Circle of Jan Brueghel The Elder - A Wooded River Landscape in Summer With Travelers
Arriving at an Inn

(click on picture for larger view)

Circle of Jan Brueghel The Elder

A Wooded River Landscape in Summer With Travelers Arriving at an Inn

oil on panel

15 1/4"×25 3/4" inches (39×65.4 cm.)

PROVENANCE:
Private Collection, Maryland

Antwerp in the first quarter of the seventeenth century was the most important art center in Flanders. Production, dealing, and collecting were at a high point, strictly controlled by the Guild of St. Luke which required dealers as well as artists to join. Paintings of all types were produced to meet the demands of an escalating mass market with ever-changing tastes. (1)

Jan Brueghel the Elder (1568 - 1625), one of the city’s most influential artists of the period, was a catalyst in the movement of Netherlandish landscape painting towards a greater naturalism. (2) His employment of a more realistic viewpoint with a stronger horizontal emphasis, distinct color-scheme and subject matter complemented by minute detailing became a touchstone for decades. (3)

The appeal and popularity of Brueghel’s landscapes created a number of followers, many still unidentified. Scores of artists are recorded in the guild archives to whom no known paintings can be attributed. Even within the body of works given to recognized artists, different hands emerge. A problem arises when a seventeenth century market is viewed from a twenty-first century perspective, one in which name recognition is paramount. When these artists painted the emphasis was on the end product not the individual, evident from contemporary estate inventories in which the majority of paintings are recorded only by subject and quality. (4)

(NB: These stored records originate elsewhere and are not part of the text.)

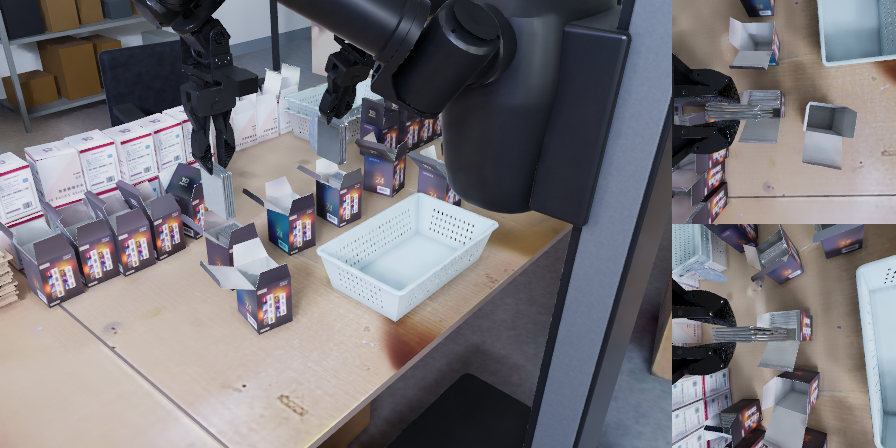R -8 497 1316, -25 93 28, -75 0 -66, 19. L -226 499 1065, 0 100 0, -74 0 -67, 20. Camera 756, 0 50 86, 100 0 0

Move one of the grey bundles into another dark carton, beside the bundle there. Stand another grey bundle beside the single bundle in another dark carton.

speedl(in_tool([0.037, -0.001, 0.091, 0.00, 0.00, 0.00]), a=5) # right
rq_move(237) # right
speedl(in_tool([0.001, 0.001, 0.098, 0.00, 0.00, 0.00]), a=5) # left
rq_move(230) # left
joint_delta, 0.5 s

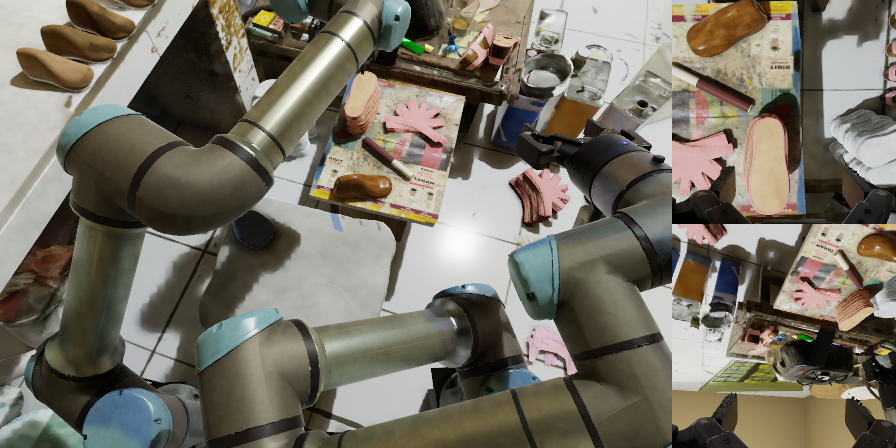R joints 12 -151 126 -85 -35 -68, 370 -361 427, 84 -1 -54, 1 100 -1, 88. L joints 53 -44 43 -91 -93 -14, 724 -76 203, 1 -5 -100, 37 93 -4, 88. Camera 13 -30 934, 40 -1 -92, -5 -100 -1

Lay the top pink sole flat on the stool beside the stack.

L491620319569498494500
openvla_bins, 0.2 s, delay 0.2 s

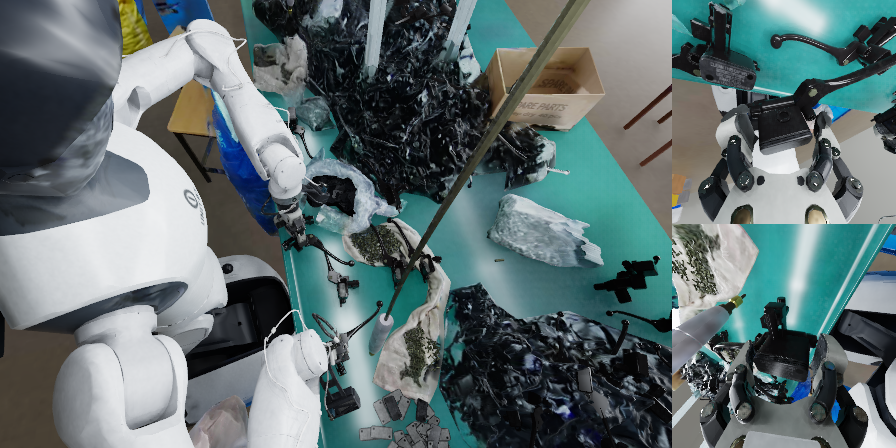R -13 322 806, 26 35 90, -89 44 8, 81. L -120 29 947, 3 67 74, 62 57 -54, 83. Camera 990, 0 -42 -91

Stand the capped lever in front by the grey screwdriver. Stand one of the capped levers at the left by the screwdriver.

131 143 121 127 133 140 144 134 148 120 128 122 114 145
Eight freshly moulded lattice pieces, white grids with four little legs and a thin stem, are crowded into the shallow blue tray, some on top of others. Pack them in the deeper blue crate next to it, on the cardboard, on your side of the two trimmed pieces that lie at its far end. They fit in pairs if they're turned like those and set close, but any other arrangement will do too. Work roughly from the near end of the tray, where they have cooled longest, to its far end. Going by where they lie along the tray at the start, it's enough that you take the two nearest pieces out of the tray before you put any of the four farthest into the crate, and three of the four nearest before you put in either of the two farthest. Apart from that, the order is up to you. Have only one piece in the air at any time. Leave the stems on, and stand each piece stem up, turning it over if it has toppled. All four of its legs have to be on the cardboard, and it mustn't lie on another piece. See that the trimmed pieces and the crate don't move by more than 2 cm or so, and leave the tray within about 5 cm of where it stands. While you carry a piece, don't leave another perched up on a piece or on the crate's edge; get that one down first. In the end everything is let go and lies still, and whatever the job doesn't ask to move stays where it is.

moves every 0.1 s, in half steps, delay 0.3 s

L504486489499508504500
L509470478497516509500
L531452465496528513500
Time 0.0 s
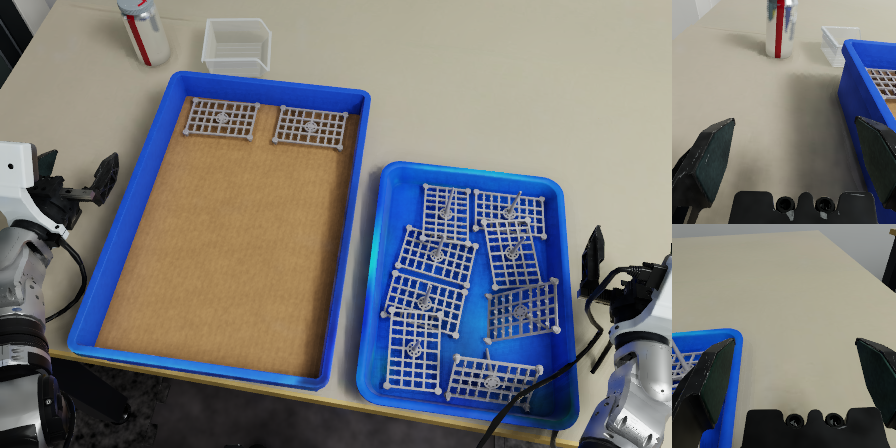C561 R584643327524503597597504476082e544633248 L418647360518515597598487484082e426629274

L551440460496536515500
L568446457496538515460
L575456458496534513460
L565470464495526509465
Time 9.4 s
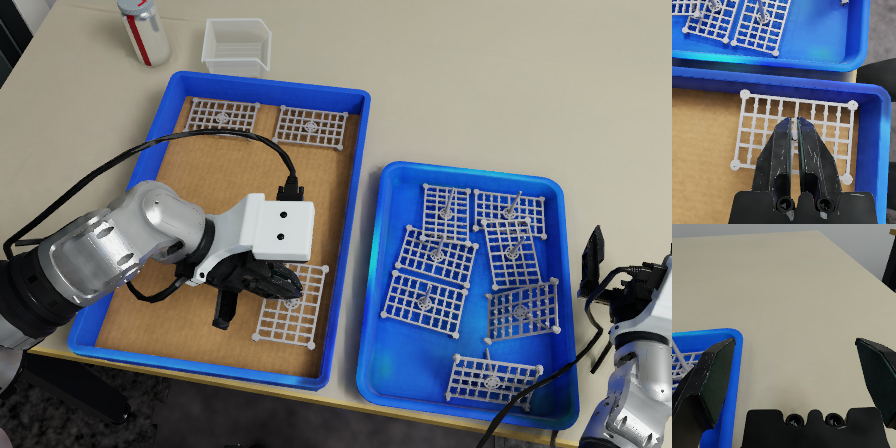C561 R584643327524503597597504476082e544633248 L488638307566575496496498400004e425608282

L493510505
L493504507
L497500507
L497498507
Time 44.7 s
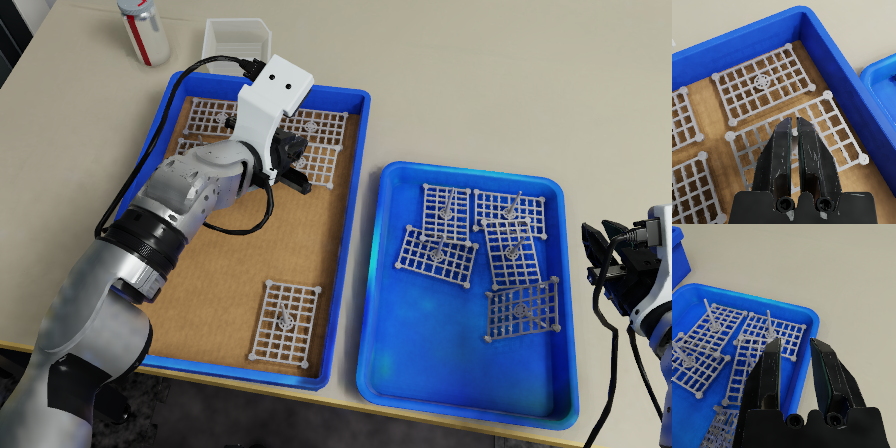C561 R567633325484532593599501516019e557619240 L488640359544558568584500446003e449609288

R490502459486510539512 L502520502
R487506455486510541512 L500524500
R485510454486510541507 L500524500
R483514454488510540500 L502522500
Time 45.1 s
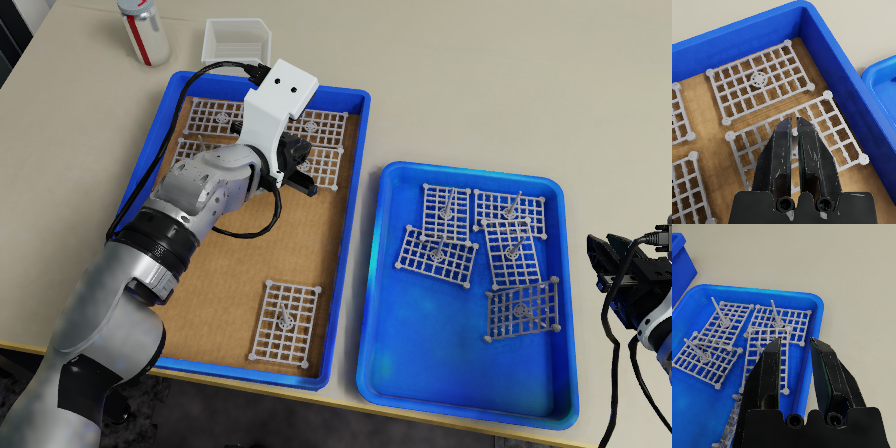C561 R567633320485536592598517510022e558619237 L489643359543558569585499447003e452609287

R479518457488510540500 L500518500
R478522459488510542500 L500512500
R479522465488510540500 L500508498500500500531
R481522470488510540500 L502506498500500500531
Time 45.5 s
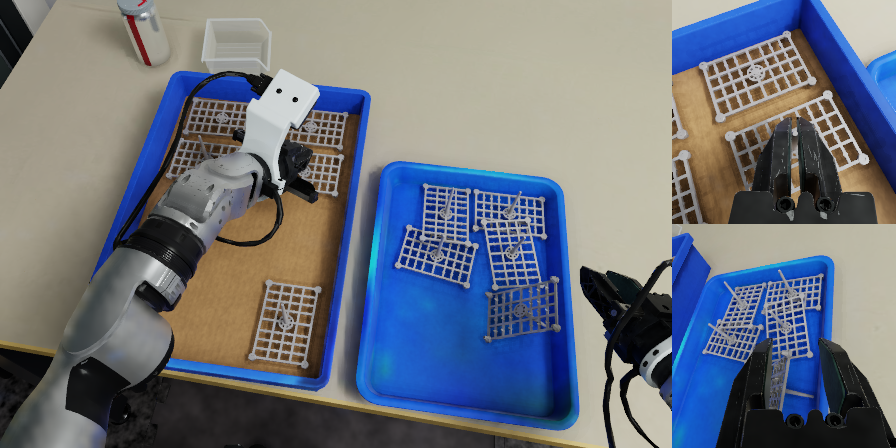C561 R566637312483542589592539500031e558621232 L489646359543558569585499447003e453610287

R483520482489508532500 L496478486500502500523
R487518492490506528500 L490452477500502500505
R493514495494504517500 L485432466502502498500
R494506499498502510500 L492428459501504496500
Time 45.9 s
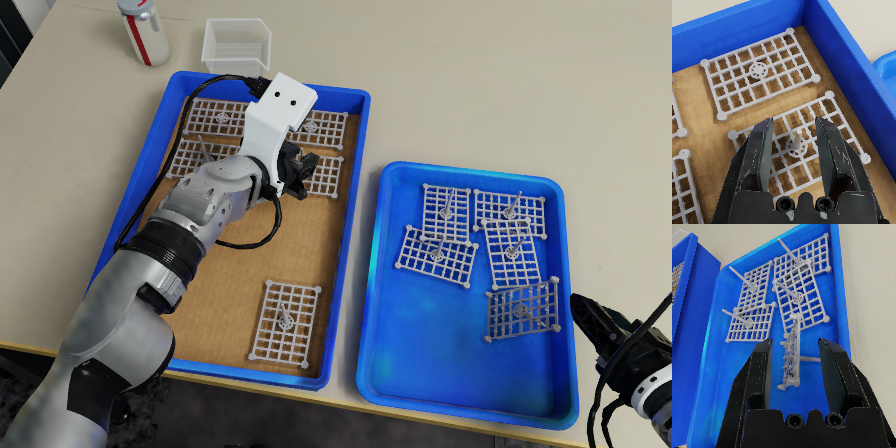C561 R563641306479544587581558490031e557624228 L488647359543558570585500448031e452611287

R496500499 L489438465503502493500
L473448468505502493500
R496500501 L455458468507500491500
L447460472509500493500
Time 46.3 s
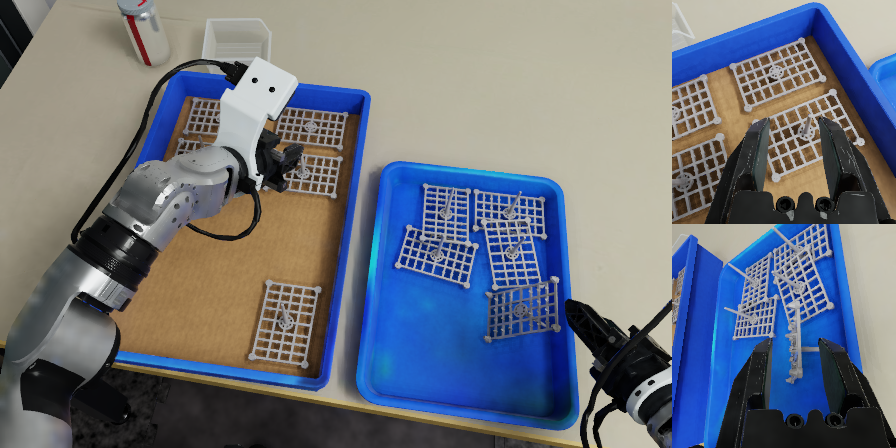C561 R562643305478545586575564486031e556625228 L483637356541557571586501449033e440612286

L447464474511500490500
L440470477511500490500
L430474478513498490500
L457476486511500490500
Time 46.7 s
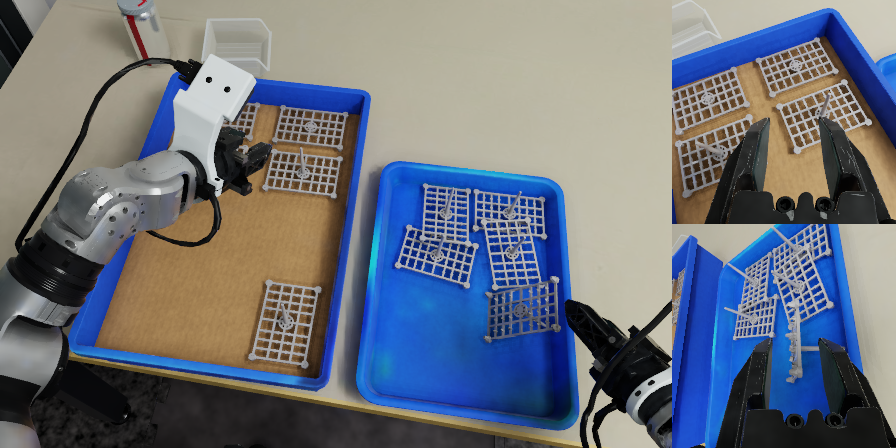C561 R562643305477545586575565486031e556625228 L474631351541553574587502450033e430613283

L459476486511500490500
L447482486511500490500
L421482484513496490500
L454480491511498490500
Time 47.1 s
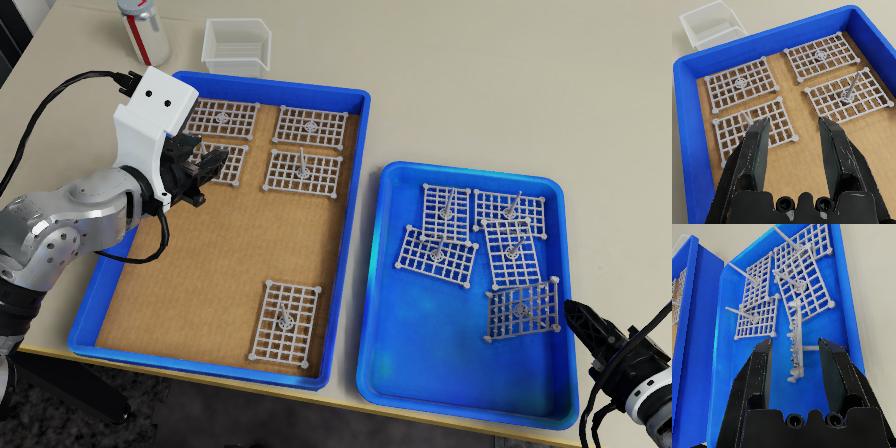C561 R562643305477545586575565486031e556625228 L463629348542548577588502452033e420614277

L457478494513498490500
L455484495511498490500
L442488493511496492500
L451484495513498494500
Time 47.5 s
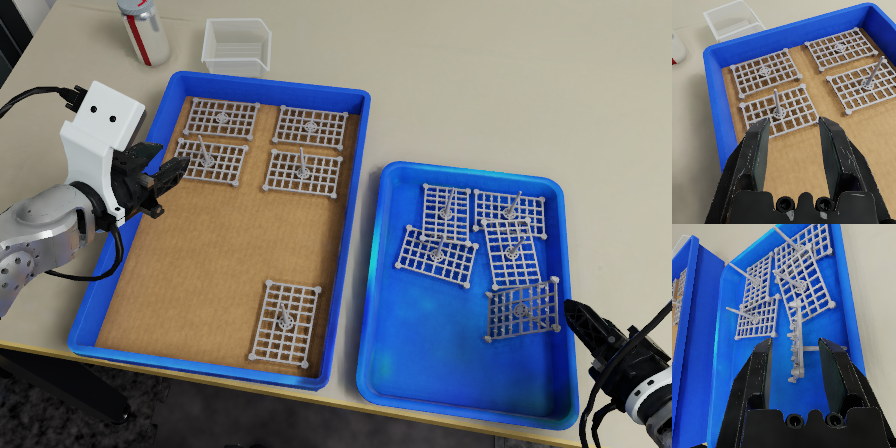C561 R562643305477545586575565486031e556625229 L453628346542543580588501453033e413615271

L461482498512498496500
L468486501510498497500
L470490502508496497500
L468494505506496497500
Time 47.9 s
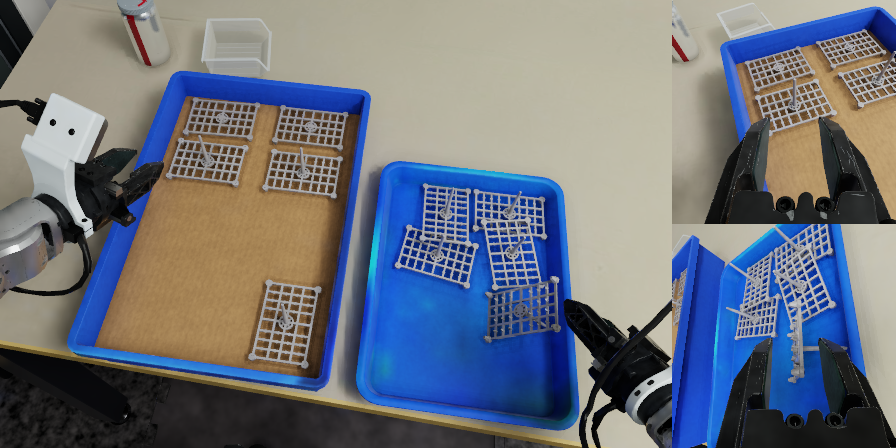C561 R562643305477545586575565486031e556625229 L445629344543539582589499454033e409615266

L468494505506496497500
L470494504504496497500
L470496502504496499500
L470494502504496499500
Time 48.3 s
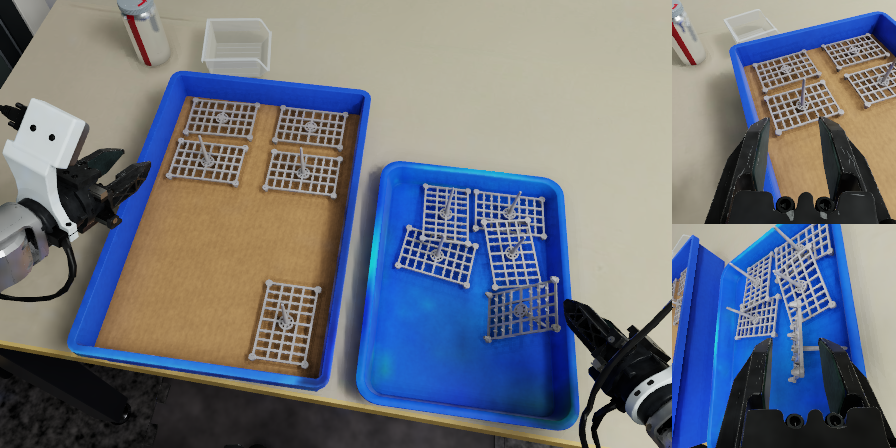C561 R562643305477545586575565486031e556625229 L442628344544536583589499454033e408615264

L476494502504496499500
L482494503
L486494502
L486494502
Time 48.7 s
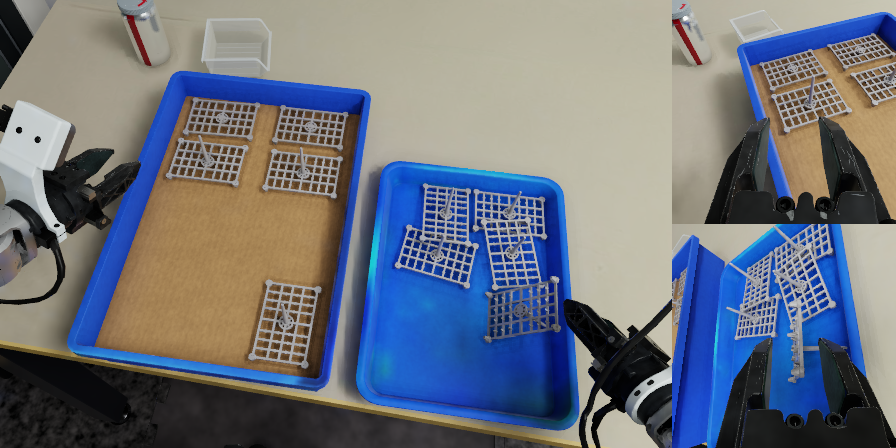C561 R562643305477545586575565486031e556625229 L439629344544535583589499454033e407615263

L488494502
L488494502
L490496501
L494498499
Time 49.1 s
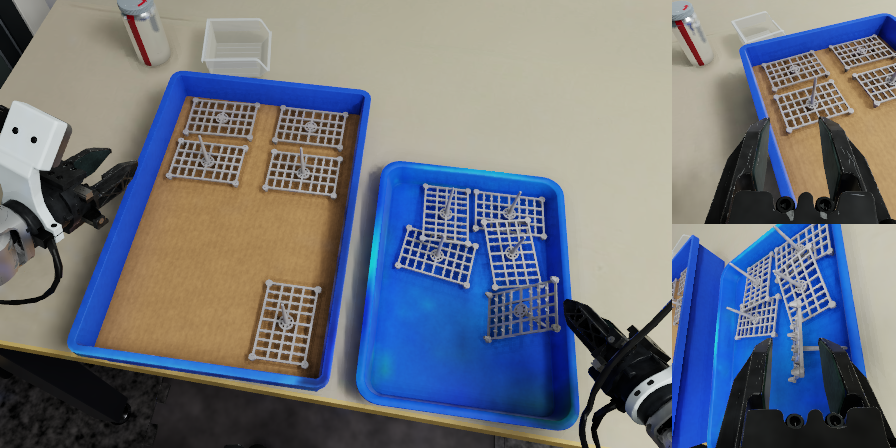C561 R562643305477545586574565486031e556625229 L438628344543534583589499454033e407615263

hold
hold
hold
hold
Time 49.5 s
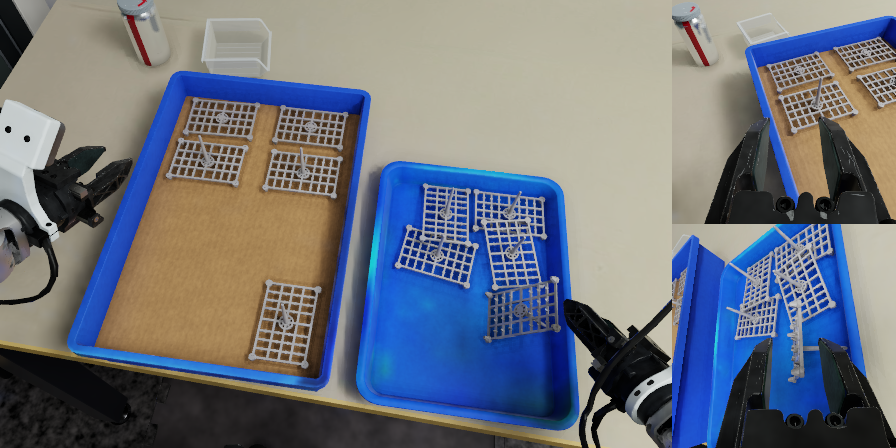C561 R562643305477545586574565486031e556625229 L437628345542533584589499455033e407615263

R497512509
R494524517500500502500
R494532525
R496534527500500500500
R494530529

Our painting, a reflection of its market and period, incorporates a number of Brueghel’s innovations known by 1610. Replicated is the artist’s wedge-shaped composition in which the road veers to one side while the water leads the viewer into the distance, framed on either side by houses and dense woods. (5) The placement of wagons and riders moving in opposite directions on the road underscores the illusion of depth. (6) The vibrant color pattern follows Brueghel’s usage, favoring brown tones in the foreground, green in the mid-ground with a blue background ending in distant blue mountains merging with the sky.(7) Populated by twenty-four figures as well as pigs, chickens, a rooster, cows, dogs, horses, swans, herons, ducks, and other birds, homage is paid to Brueghel’s legacy encapsulating the everyday reality of a Flemish village into a painted ideal.

(1) Hans Vlieghe, Flemish Art and Architecture 1585 -1700, Yale University Press, New Haven and London, 1998, pp. 6-7. (2) Ibid, p. 180. (3) Arianne Faber Kolb, Jan Brueghel the Elder, The Entry of the Animals into Noah’s Ark, The J. Paul Getty Museum, Los Angeles, 2005, p. 81. (4) Jeffrey M. Muller, “Private Collections in the Spanish Netherlands: Ownership and Display of Paintings in Domestic Interiors” exhibition catalogue Museum of Fine Arts, Boston, Age of Rubens, September 22, 1993 - January 2, 1994, p. 198. (5) Vlieghe, op. cit., p. 180. (6) Marjorie E. Wiesman, “Jan Brueghel the Elder”, in The Age of Rubens, op. cit. p. 463. (7) Klaus Ertz, “Some Thoughts on the Paintings of Jan Brueghel the Elder”, exhibition catalogue Brod Gallery, London, Jan Brueghel the Elder, 1979, p. 12.